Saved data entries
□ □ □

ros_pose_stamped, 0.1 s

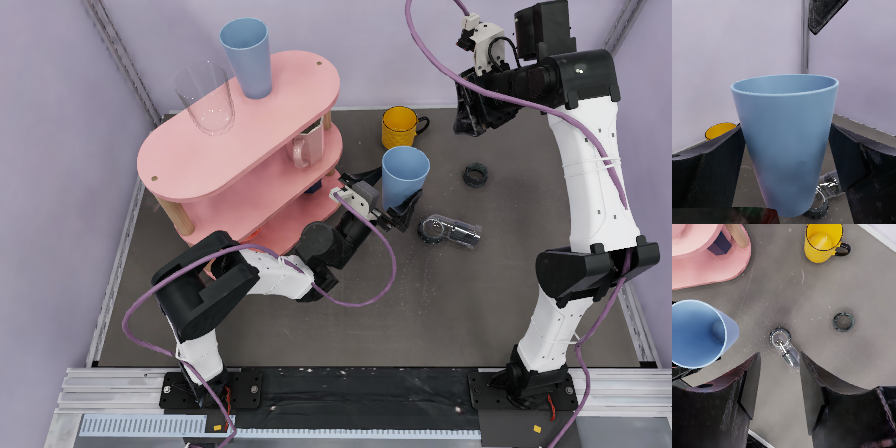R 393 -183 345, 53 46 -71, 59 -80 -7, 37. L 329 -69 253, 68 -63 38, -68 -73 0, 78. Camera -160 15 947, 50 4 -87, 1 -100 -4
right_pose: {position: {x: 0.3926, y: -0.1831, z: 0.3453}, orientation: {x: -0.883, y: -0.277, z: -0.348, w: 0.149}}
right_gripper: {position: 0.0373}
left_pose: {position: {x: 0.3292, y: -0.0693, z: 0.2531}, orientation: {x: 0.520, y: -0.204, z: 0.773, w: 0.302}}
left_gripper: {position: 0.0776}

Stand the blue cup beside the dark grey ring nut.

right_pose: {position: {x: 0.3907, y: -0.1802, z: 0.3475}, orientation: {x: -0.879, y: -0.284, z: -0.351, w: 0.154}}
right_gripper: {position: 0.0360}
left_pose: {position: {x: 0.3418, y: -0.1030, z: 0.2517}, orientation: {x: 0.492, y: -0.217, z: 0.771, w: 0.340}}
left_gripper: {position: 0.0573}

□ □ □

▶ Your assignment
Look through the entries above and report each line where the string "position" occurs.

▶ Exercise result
right_pose: {position: {x: 0.3926, y: -0.1831, z: 0.3453}, orientation: {x: -0.883, y: -0.277, z: -0.348, w: 0.149}}
right_gripper: {position: 0.0373}
left_pose: {position: {x: 0.3292, y: -0.0693, z: 0.2531}, orientation: {x: 0.520, y: -0.204, z: 0.773, w: 0.302}}
left_gripper: {position: 0.0776}
right_pose: {position: {x: 0.3907, y: -0.1802, z: 0.3475}, orientation: {x: -0.879, y: -0.284, z: -0.351, w: 0.154}}
right_gripper: {position: 0.0360}
left_pose: {position: {x: 0.3418, y: -0.1030, z: 0.2517}, orientation: {x: 0.492, y: -0.217, z: 0.771, w: 0.340}}
left_gripper: {position: 0.0573}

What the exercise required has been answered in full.